Начал было читать, но не мог. Полистал Чехова, полистал письма Пушкина и снова лег на нары. В голове словно мельничные колеса вертелись и стучали думы и воспоминания. Стена окопа то набегала на меня как качельная доска, то мерещилась вдали. Жизнь, словно река, вышедшая из берегов, затопляла душу. Ее эпохи и часы, мечты и реальности вне всякой перспективы, все одинаково близкие и настоящие, толпились в окопе около моих нар. В ушах стоял несмолкаемый звон, в висках стучали колеса, и стена окопа все не переставала налетать и отлетать качельной доской. Мне казалось, что я лежу в каюте, а в море подымается буря. И было у меня очень нехорошо на душе.
Паршивая у нас позиция, а как бы не пришлось на ней зимовать. Третьего дня опять обстреливал наши Шумляны.
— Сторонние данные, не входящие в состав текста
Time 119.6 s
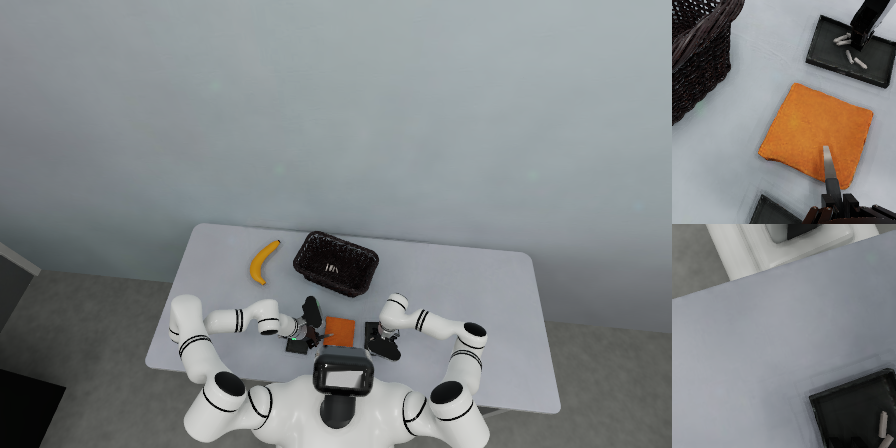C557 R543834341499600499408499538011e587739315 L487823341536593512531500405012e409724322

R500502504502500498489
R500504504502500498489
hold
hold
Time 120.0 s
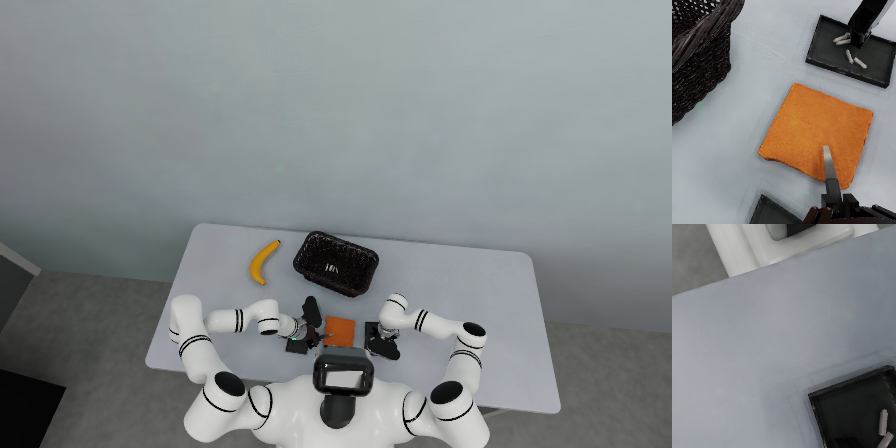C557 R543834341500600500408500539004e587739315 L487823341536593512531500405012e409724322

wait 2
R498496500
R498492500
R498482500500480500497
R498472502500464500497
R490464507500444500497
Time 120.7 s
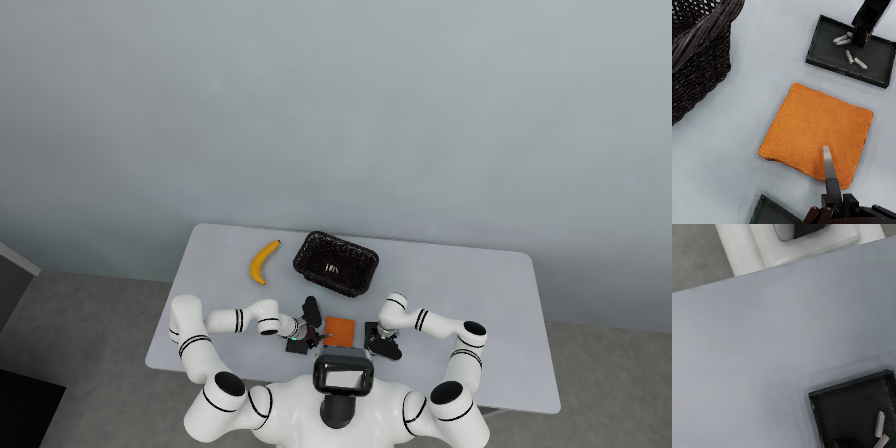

Пустил всего только десять, двенадцать снарядов, а своего добился: четырех убил, трех ранил. Ранил кроме солдата еще и пятилетнюю девочку, галичанку. Лежит несчастный ребенок, пьет клюквенный сок — ни врача, ни помощи, ни ухода. Знаю, что нет ни на что, ни от кого ответа, но все-таки она-то за что помирает?
20-го ноября.
15-го не закончил тебе письма. Дежурство мое вышло неспокойным. Мы все время понемногу постреливали и не было у меня потому хотя бы более или менее сосредоточенного настроения. Сегодня я снова дежурю ночью, но уже на наблюдательном, и вот снова пишу тебе.
У нас все несчастья: третьего дня на правом пункте (я ночую на левом, так что ты не волнуйся) убило нашего старшего телефониста. Вчера мы его хоронили. Не знаю, быть может, я уже забыл впечатление первого года войны, но только вчерашние похороны произвели на меня очень тяжелое и жуткое впечатление.